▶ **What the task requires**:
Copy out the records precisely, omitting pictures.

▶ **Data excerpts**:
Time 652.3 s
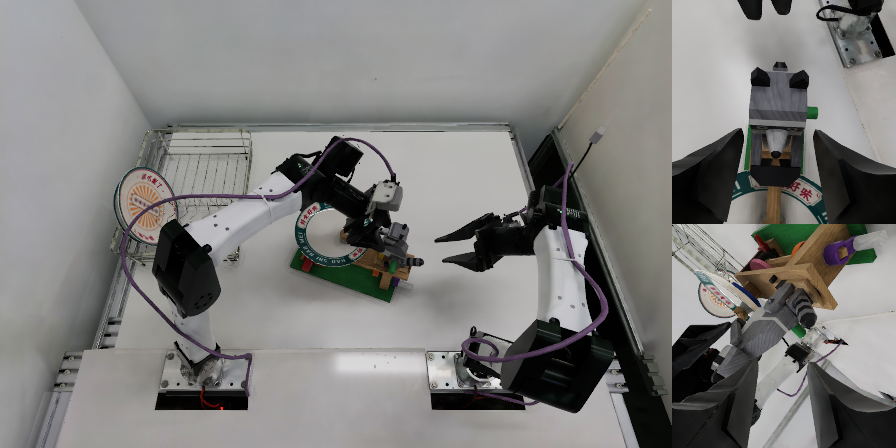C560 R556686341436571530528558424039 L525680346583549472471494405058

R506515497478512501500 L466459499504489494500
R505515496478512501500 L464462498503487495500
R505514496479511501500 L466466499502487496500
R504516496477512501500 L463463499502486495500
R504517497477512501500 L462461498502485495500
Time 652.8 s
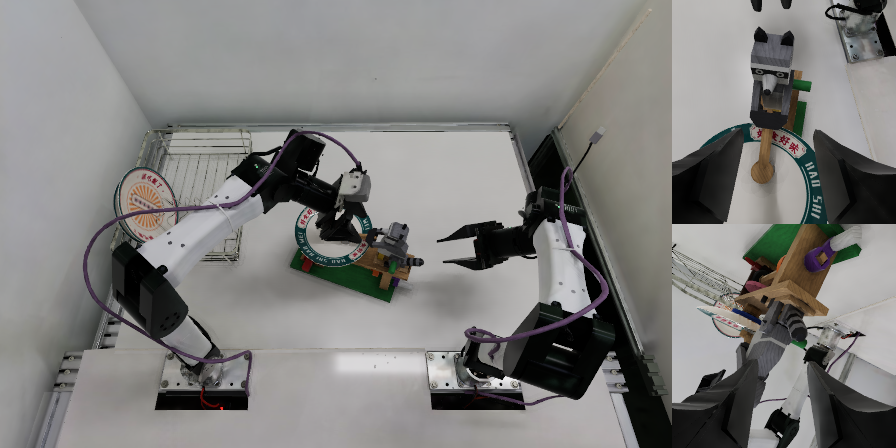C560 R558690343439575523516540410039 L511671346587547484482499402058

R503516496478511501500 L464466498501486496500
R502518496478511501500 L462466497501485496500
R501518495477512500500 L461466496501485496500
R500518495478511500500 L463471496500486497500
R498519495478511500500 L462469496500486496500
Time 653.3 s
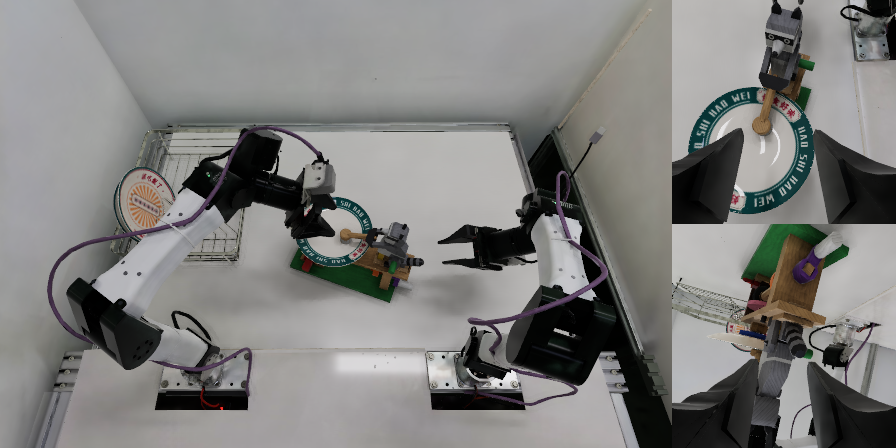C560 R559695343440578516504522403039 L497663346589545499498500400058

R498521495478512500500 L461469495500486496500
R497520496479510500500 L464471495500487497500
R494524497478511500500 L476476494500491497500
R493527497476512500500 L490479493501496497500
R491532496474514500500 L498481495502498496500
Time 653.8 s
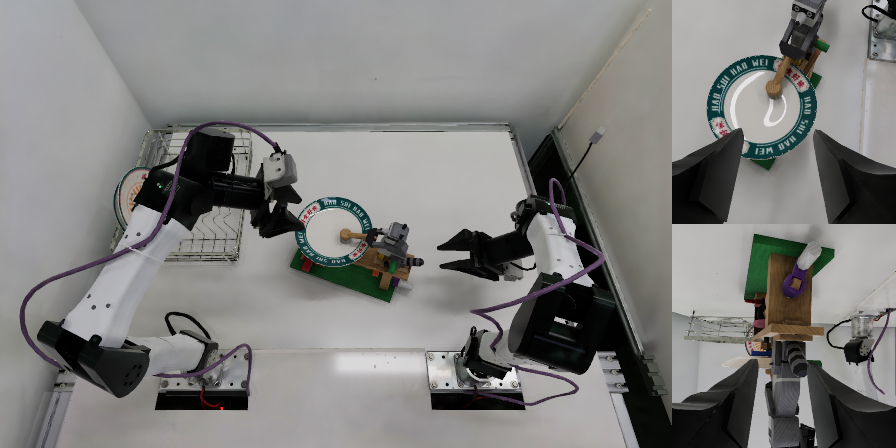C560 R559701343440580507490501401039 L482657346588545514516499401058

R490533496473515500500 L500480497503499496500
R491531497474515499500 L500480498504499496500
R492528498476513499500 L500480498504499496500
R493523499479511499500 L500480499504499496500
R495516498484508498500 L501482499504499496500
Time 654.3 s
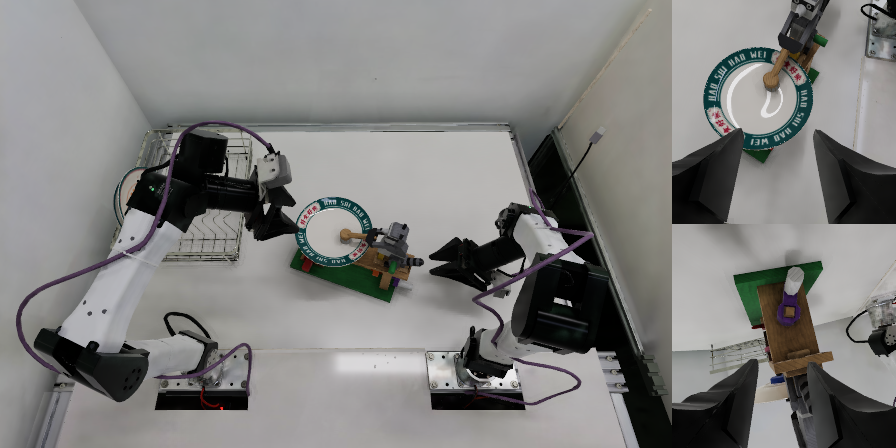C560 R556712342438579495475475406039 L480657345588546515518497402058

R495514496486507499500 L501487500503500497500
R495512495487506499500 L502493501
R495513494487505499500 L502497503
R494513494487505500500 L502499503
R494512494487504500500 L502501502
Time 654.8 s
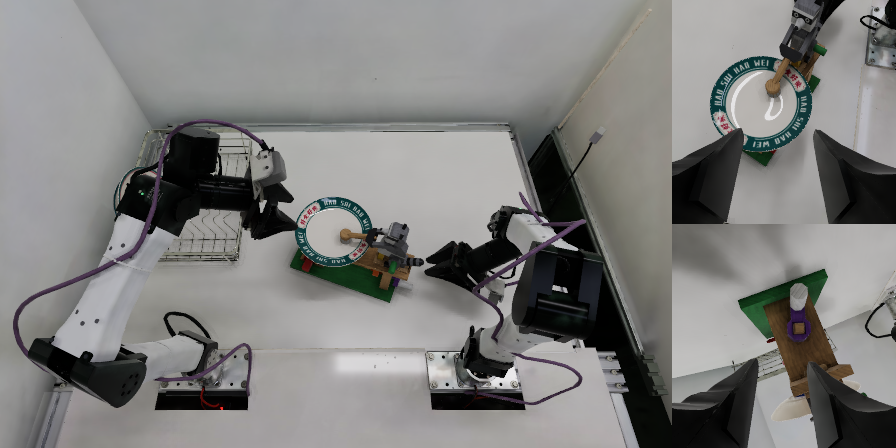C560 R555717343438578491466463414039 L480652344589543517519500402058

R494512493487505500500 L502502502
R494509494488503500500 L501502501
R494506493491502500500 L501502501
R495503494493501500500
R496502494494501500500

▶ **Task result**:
Time 652.3 s
C560 R556686341436571530528558424039 L525680346583549472471494405058

R506515497478512501500 L466459499504489494500
R505515496478512501500 L464462498503487495500
R505514496479511501500 L466466499502487496500
R504516496477512501500 L463463499502486495500
R504517497477512501500 L462461498502485495500
Time 652.8 s
C560 R558690343439575523516540410039 L511671346587547484482499402058

R503516496478511501500 L464466498501486496500
R502518496478511501500 L462466497501485496500
R501518495477512500500 L461466496501485496500
R500518495478511500500 L463471496500486497500
R498519495478511500500 L462469496500486496500
Time 653.3 s
C560 R559695343440578516504522403039 L497663346589545499498500400058

R498521495478512500500 L461469495500486496500
R497520496479510500500 L464471495500487497500
R494524497478511500500 L476476494500491497500
R493527497476512500500 L490479493501496497500
R491532496474514500500 L498481495502498496500
Time 653.8 s
C560 R559701343440580507490501401039 L482657346588545514516499401058

R490533496473515500500 L500480497503499496500
R491531497474515499500 L500480498504499496500
R492528498476513499500 L500480498504499496500
R493523499479511499500 L500480499504499496500
R495516498484508498500 L501482499504499496500
Time 654.3 s
C560 R556712342438579495475475406039 L480657345588546515518497402058

R495514496486507499500 L501487500503500497500
R495512495487506499500 L502493501
R495513494487505499500 L502497503
R494513494487505500500 L502499503
R494512494487504500500 L502501502
Time 654.8 s
C560 R555717343438578491466463414039 L480652344589543517519500402058

R494512493487505500500 L502502502
R494509494488503500500 L501502501
R494506493491502500500 L501502501
R495503494493501500500
R496502494494501500500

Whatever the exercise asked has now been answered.